Godfrey/EAR-1117496/Rutgers University The aim of this early-concept proposal for exploratory research is to determine the climate significance of the Opache formation, a carbonate rock unit deposited in the Atacama Desert of northern Chile between ~7.8 and 3.37 million years ago. Rainfall in the Atacama, both in its central area and in the Andes to its east, is strongly influenced by El Niño, the Pacific Decadal Oscillation, and on longer timescales by the South American monsoon. The Opache is made up of two carbonate facies, a laminated tufa which formed from basin over-spill and a palustrine unit. The aim of this study is to reconstruct climate (hydrologic balance) from sedimentological features such as lamina thickness. The investigators believe that two bands were deposited annually with the seasonal cycle strengthening roughly every seventeen years, but they want to demonstrate that two laminae form annually and are directly related to climate. The palustrine carbonate unit deposited in the Calama Basin will be used to infer the long-term climate of the region during a time of climate re-organization. This proposal will focus on modern analogs to aid in interpreting the rock record. The Opache is unique in the central Andes in regard to its size rather than formation mechanism. Within 30 km, active carbonate deposition occurs in and close to the Rio Loa from groundwater springs as well as in high altitude lakes and both can provide important insight to the formation of both Opache facies. In addition to study of sediment fabrics from thin section, the investigators will use stable isotopes to constrain kinetic effects on CO2 such as degassing. Dating for these modern analog studies will utilize Ra-226 (half life 1599 years), combined with U-Th dating at Rutgers. Laminae cyclicity can be determined by counting between dated horizon from active growth surface and compared with recorded climate data. This EAGER proposal includes addition of dates of the laminated unit by U-Pb, bringing the technique to Rutgers.
Successful testing of the hypothesis that a decadal climate record is possible will result in a submission of a full proposal which will yield a rare continental decadal climate record from the early-mid Pliocene in a region influenced by ENSO. This project will include undergraduate involvement in international research and collaboration with Rutgers University which broadens their research experience. The investigators have high expectations that a recent climate record will be extracted from the modern analog studies.

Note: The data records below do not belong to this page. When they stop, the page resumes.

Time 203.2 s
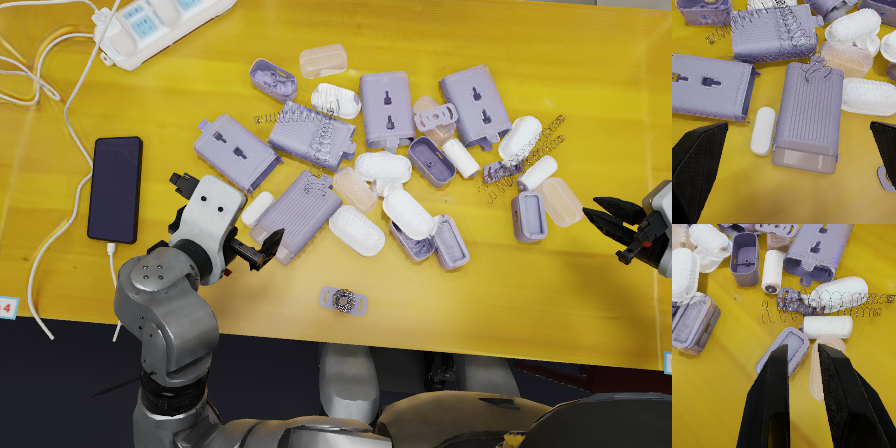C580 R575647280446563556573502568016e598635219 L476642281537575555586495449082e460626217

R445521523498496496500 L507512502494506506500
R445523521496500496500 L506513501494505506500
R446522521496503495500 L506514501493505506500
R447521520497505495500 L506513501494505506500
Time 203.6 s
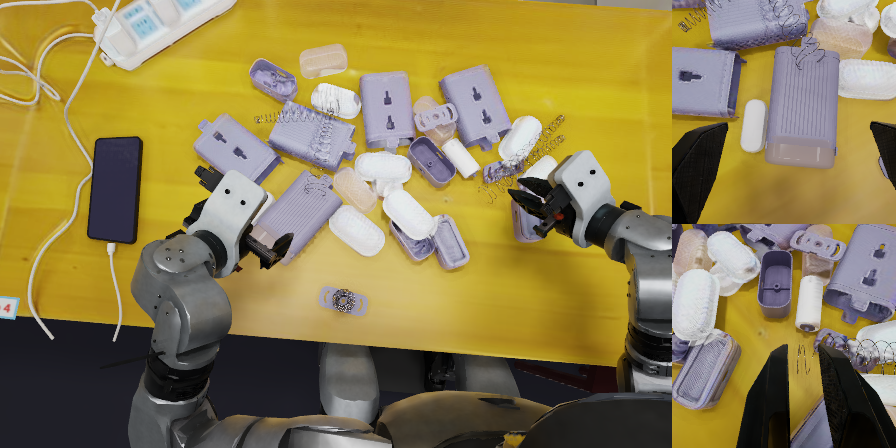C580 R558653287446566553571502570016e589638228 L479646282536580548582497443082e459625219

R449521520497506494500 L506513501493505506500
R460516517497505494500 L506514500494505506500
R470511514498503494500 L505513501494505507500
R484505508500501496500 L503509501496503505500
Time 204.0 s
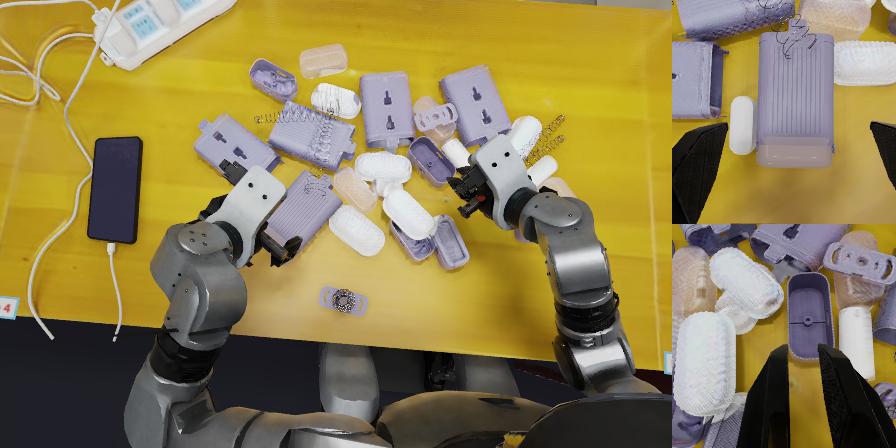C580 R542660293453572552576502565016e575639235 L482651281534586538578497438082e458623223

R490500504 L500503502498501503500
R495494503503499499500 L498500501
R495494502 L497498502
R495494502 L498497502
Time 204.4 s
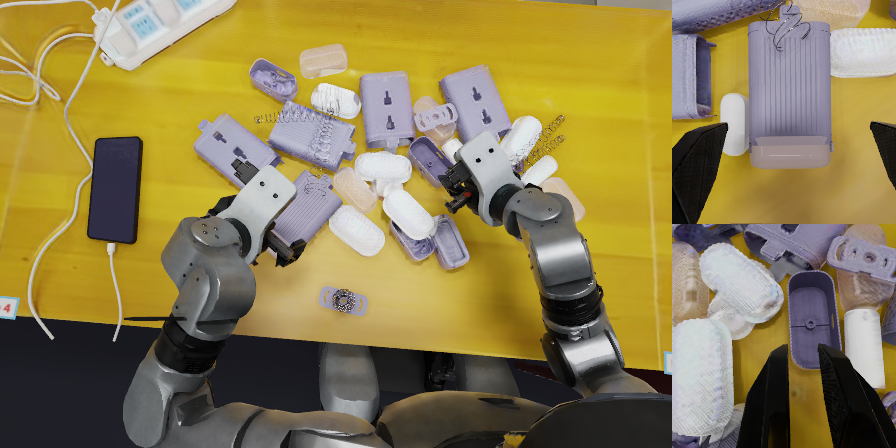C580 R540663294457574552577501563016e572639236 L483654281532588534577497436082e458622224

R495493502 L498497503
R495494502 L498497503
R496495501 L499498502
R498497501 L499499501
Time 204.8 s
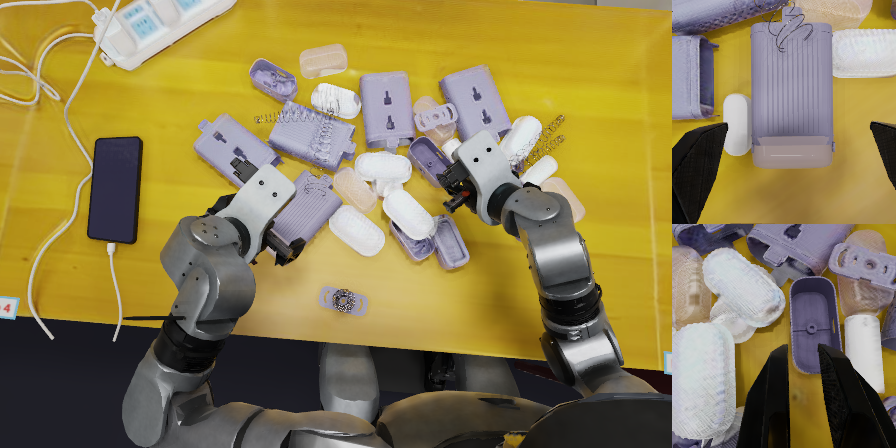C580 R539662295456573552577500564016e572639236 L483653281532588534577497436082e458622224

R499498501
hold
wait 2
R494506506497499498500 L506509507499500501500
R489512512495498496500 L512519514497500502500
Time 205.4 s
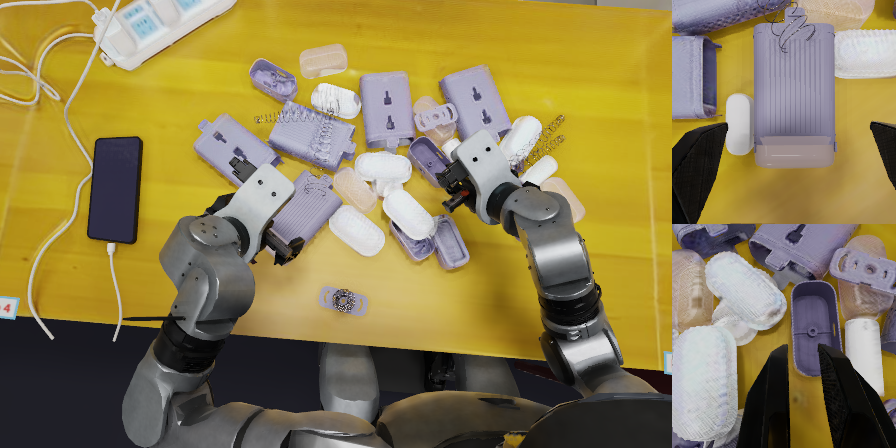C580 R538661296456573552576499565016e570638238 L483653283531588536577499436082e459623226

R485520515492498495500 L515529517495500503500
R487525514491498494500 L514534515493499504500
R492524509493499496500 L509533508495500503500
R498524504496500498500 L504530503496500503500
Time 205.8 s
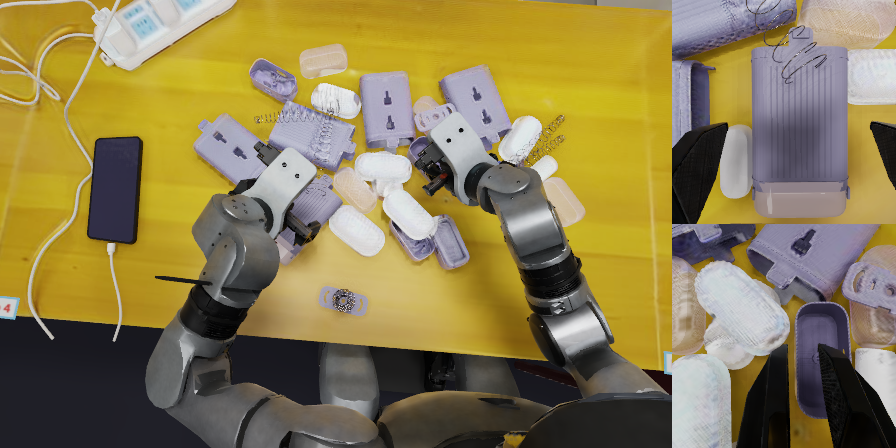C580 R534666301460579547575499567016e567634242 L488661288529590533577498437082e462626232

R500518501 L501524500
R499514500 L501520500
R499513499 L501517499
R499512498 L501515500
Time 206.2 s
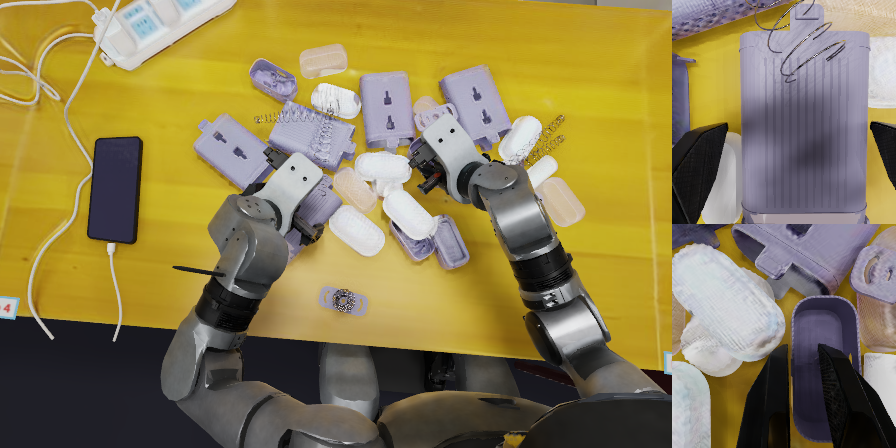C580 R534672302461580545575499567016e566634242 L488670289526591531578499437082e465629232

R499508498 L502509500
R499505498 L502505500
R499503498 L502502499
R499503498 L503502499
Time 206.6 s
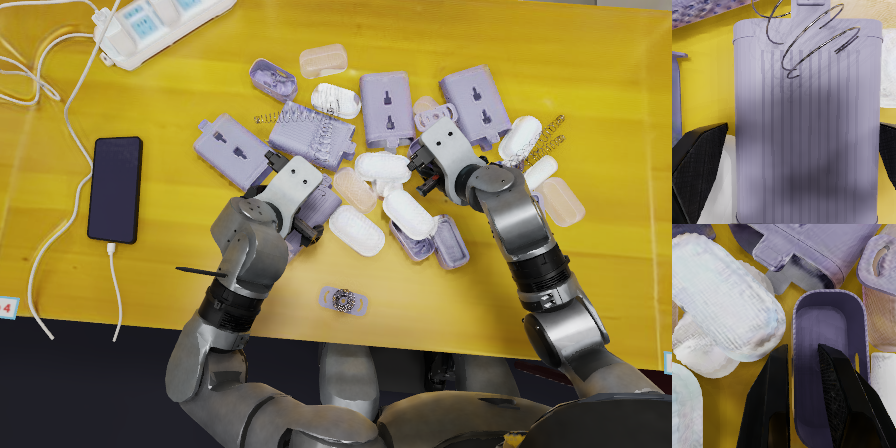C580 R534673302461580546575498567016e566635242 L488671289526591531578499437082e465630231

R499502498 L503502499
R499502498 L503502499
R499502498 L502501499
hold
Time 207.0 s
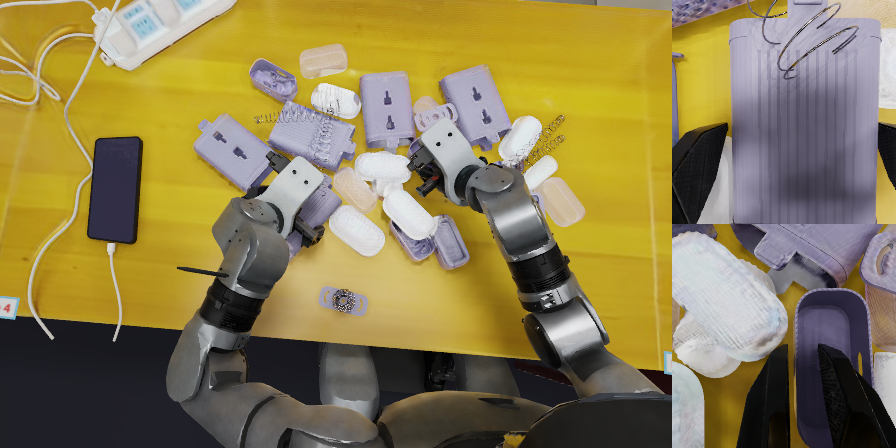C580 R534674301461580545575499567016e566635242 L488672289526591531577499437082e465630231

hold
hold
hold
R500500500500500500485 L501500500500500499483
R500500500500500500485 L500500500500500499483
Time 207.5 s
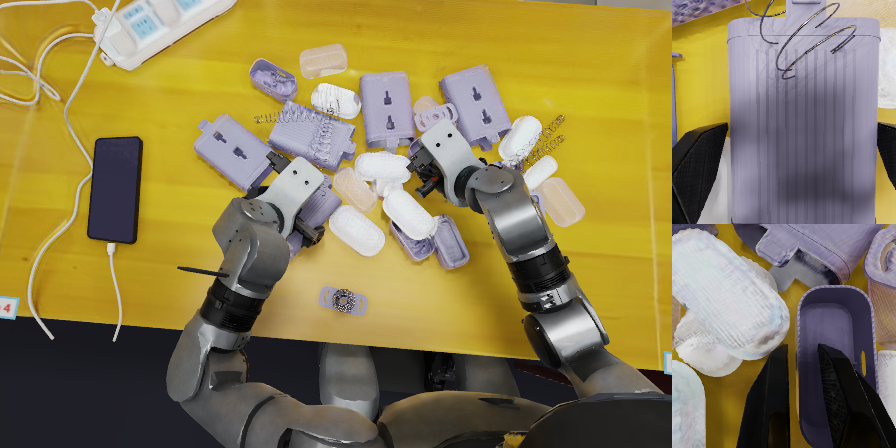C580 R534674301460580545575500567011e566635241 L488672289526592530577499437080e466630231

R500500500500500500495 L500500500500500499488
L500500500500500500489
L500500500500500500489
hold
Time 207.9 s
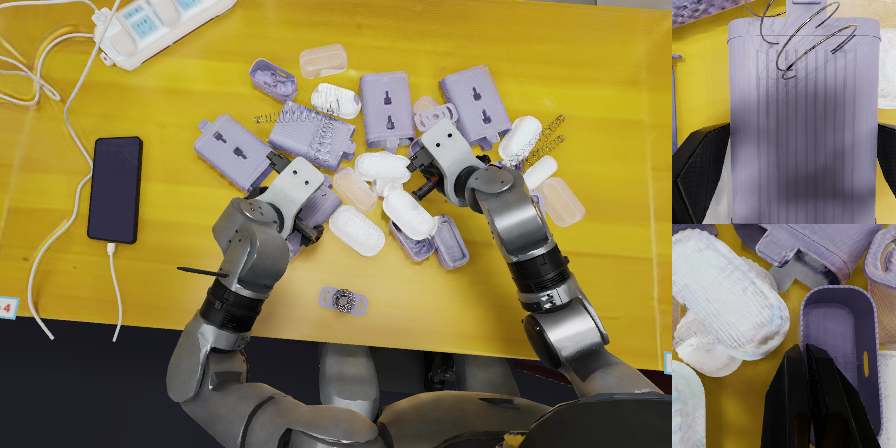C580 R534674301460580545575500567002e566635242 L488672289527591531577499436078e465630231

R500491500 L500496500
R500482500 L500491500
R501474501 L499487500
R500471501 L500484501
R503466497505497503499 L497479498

A pilot study was conducted in Northern Chile to address the potential for a large and unusual carbonate units for recording climate and tectonic changes during the late Miocene to Pliocene (10-2 Myrs ago). The area is currently very dry desert (the Atacama) and the frequency of rainfall is primarily a reflection of ENSO activity. This makes it an ideal location to study ENSO-like actiivity durng a recent period of Earth history when conditions were slightly warmer than present. The location is also positioned ideally for studying tectonic changes associated with the uplift of the Andes, a key factor in determining modern hyperaridity. The purpose of the study was to determine the changes in the carbonate fabric across different parts of the Calama Basin and their temporal relationship, and to acquire a small set of geochemical data to address the climate and tectonic informaiton these carbonates might contain. Carbonates formed in wetland conditions between approximately 8 and 3 Myrs ago based on ash horizons over ~800 sqkm in the lower part of the basin. They contain stromatolites, oncolites, gastropods and freshwater sponges. Around the sites of groundwater discharge, finely laminated microterraces and low barrage dams formed. Distributed throughout the basin, at high and low elevation are spring carbonates formed of laminated aragonite, some of which bear the evidence of deformation during tectonic activity associated with mountain building. Our first age measurement directly on the carbonate of one of these spring sites shows it was formed very rapidly around 7 Myrs ago. Dating of other carbonates within the basin is underway. Carbon and oxygen isotope data of the spring carbonate show that there was a large release of CO2 during the uplift phase of the Andes, the source of which will be part of our continued investigation. Strontioum isotopes, used to fingerprint the water sources in which the carbonate formed, indicate two sources of water, the developing Andes to the east and the older Pre-Cordillera to the west. Today, precipitation on the Andes is derived from the Atlantic and only under exceptional circumstances does it reach areas further west. Moisture from the Pacific falls around the coastal areas during El Nino events. For the Pre-cordillera to receive enough rainfall to be recorded in the carbonate units, the climate system during the late Miocene-Pliocene suggests wind fields and ocean circulation were quite different from the modern.